Для разрешения этого парадокса нужно иметь в виду две вещи: первое — то, что предательство, разложение, снижение стандартов и т. д. суть органические свойства цивилизации; что цивилизация есть организм, который извергает, впитывает, дегенерирует и регенерирует; и что отмирание и гниение ее частей есть цена, которую этот организм платит за свою эволюцию. Второе — что чистота идеалов жертвы есть чистота вынужденная, т. е. искусственная чистота, каковую мы не согласились бы променять ни на малейшую из наших свобод, а природа нашего влечения к культурным стандартам этой жертвы — чисто элегическая, поскольку стандарты эти принадлежат прошлому цивилизации, которые идеологическая тирания сохраняет, так сказать, в холодильнике. Живая рыба пахнет всегда; мороженая — только когда ее жарят.
К концу своей статьи Милан Кундера пишет: «Лицом к лицу с вечностью русской ночи я пережил в Праге насильственный конец западной культуры именно так, как это представляли на заре современной эпохи, опирающейся на индивидуум и его разум, на плюрализм мышления и на терпимость. В маленькой западной стране я испытал конец Запада. То было величественное прощание».
Звучит возвышенно и трагично, но это — чистой воды театр. Культура гибнет только для тех, кто не способен создавать ее, так же, как нравственность мертва для развратника. Западная цивилизация и ее культура, включая кундеровские понятия, строились, прежде всего, на принципе жертвы, на идее человека, который принял за нас смерть. Оказываясь в опасности, западная цивилизация и ее культура всегда находят в себе достаточно решимости, чтобы вступить в борьбу с врагом, даже если враг этот — внутри. Во многих отношениях последняя мировая война была гражданской войной западной цивилизации. В кровопускании мало хорошего; его нельзя даже и квалифицировать как жалкую попытку подражания Христу; но покуда человек готов принять смерть за свои идеалы, идеалы эти живы, цивилизация жива.
Рано нам прощаться с западной культурой; рано даже в Праге, хотя бы из-за Яна Палаха, чешского студента, публично подвергшего себя самосожжению в январе 1969 года, протестуя против советской оккупации. «Русская ночь», опустившаяся на Чехословакию, не намного темнее той, в 1948 году, когда агенты советской госбезопасности выбросили из окна Яна Масарика. Ту ночь Милану Кундере помогла пережить западная культура, той ночью он полюбил Дени Дидро и Лоуренса Стерна и их смехом смеялся. Смех этот, впрочем, был такой же привилегией человека свободного, как и печали Достоевского.
ПРЕДИСЛОВИЕ К АНТОЛОГИИ РУССКОЙ ПОЭЗИИ XIX ВЕКА[40]
Подобно многим закрытым книгам, XIX век никогда не был как следует прочитан. Собирая пыль, стоит он на полке времени, доступный нашему любопытству, но прикасаются к нему редко. Возможно, это происходит оттого, что когда ни надумаешь заглянуть в него, всегда обнаруживаешь на его страницах почти все прозрения и идеи, которые наш век объявил своими достижениями. Если даже захочешь сделать исключение для современных представлений о скорости, о качественном ускорении, неизбежно приходишь к выводу, что и это там было — об этом позаботилась тогдашняя музыка: престо любой бетховенской сонаты можно без труда использовать в качестве музыкального сопровождения к «Звездным войнам».

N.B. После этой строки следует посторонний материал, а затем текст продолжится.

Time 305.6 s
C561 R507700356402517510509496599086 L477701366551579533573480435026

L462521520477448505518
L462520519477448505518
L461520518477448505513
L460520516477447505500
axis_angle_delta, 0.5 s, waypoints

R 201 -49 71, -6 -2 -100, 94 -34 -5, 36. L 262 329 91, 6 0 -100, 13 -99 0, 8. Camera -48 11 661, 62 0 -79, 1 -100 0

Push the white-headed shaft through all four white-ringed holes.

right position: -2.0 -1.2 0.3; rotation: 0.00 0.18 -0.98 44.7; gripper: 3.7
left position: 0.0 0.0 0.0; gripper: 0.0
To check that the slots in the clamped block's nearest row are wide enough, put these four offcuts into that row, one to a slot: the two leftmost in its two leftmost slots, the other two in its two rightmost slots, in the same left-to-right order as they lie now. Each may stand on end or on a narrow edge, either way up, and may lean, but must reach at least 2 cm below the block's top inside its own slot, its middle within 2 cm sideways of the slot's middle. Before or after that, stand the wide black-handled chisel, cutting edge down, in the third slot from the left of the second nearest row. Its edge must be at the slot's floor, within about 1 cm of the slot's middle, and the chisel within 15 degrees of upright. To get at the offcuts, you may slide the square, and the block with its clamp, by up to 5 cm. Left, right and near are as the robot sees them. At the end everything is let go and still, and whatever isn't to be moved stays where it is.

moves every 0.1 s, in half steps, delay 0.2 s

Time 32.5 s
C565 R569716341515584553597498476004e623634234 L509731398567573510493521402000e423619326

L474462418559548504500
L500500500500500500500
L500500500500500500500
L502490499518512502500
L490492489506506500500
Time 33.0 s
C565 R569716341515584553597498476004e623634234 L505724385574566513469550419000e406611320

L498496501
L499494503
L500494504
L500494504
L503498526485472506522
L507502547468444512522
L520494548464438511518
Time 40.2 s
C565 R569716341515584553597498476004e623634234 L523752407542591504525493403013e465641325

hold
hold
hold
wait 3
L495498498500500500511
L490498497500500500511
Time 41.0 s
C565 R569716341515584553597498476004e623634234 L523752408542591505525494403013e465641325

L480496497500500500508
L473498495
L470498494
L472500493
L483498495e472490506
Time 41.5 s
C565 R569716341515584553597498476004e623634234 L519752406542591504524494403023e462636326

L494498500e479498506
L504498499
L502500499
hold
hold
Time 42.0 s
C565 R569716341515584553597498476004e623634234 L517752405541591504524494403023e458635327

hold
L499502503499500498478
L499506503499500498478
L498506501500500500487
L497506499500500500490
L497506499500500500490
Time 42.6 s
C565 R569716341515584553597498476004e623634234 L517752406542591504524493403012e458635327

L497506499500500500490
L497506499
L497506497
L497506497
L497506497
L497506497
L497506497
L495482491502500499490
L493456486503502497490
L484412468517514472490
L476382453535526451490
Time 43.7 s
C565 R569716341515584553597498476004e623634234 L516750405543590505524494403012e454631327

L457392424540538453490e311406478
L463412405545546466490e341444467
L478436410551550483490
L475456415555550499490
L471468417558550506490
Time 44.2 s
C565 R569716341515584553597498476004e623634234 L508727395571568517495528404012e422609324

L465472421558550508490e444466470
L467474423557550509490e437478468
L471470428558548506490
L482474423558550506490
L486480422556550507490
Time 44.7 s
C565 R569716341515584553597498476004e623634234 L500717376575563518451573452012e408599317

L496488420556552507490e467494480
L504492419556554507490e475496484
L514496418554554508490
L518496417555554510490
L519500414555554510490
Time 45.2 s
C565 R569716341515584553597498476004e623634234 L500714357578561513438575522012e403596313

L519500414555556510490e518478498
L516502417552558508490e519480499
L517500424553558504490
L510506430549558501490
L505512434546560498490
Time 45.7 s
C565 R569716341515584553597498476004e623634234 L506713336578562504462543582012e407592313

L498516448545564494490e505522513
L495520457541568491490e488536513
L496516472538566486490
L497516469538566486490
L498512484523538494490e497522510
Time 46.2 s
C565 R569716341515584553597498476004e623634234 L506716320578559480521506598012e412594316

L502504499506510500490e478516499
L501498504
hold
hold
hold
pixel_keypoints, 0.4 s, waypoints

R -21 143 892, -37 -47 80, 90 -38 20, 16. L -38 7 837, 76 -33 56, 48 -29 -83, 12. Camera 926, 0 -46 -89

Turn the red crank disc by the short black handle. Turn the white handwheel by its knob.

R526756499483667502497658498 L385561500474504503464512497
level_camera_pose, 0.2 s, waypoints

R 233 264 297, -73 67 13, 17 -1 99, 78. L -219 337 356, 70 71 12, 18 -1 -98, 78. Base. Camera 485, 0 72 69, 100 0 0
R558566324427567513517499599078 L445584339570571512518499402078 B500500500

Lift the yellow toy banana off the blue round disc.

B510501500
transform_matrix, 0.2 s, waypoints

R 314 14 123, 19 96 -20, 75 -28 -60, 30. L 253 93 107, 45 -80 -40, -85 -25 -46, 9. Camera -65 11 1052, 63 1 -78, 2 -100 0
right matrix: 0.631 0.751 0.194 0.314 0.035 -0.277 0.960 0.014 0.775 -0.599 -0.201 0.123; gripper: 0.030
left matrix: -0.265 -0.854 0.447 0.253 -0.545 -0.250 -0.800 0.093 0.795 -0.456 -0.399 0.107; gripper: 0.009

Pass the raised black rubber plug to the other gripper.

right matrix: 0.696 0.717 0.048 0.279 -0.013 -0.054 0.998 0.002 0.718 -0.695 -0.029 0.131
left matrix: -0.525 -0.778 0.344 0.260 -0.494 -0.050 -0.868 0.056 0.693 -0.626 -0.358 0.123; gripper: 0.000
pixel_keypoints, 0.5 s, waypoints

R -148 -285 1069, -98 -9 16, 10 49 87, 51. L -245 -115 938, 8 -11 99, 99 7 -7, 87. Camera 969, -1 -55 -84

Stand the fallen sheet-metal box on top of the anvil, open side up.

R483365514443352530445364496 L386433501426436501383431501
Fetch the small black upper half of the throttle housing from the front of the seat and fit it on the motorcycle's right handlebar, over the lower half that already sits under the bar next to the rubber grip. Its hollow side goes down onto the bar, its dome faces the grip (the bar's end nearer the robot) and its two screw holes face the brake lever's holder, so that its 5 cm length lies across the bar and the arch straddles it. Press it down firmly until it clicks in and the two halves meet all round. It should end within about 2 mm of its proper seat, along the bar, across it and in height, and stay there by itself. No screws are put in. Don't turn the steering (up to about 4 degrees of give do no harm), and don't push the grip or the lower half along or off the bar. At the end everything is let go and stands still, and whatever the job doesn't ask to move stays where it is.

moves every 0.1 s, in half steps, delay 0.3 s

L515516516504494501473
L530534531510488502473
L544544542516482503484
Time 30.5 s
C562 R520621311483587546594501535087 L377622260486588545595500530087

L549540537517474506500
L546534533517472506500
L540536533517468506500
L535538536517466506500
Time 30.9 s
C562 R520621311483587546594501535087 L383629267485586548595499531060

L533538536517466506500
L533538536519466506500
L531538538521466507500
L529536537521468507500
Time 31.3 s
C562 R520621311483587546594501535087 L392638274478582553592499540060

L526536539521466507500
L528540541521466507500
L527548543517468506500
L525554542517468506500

Издатель более благоразумный, чем время, конечно же, выпустил бы это столетие в нескольких томах вместо того, чтобы загонять Наполеона и королеву Викторию (или Шелли и Достоевского) под одну обложку. Однако самое интересное в этом вымышленном издании не столько разнообразие содержания, сколько то, как оно не позволяет нам быть крепкими задним умом. Предшествующее столетие упрямо отказывается становиться нашим прошлым, посрамляя наш нынешний уровень способности к продолжительному вниманию и навязывая нам сосредоточенность такой интенсивности, какая нам не часто по силам. Режим умственной деятельности, предлагаемый нам писателями XIX века, компрометирует современность до такой степени, что начинаешь подозревать, а не имела ли она уже место на их страницах, не использовали ли они ее уже в своих сочинениях, — до степени некоего грамматического.
Уже одной этой ее способности — колебать наши представления о причинно-следственных отношениях — было бы достаточно для того, чтобы объявить книгу XIX века закрытой. В конце концов, именно это столетие как бы сформулировало концепцию биологического детерминизма. Кроме того, чувство превосходства, испытываемое живыми и присутствующими перед мертвыми и отсутствующими (чувство, обычно выражаемое хронологией), предполагает само по себе, что для того, чтобы вполне постичь столетие, потребуется, может быть, еще одно столетие.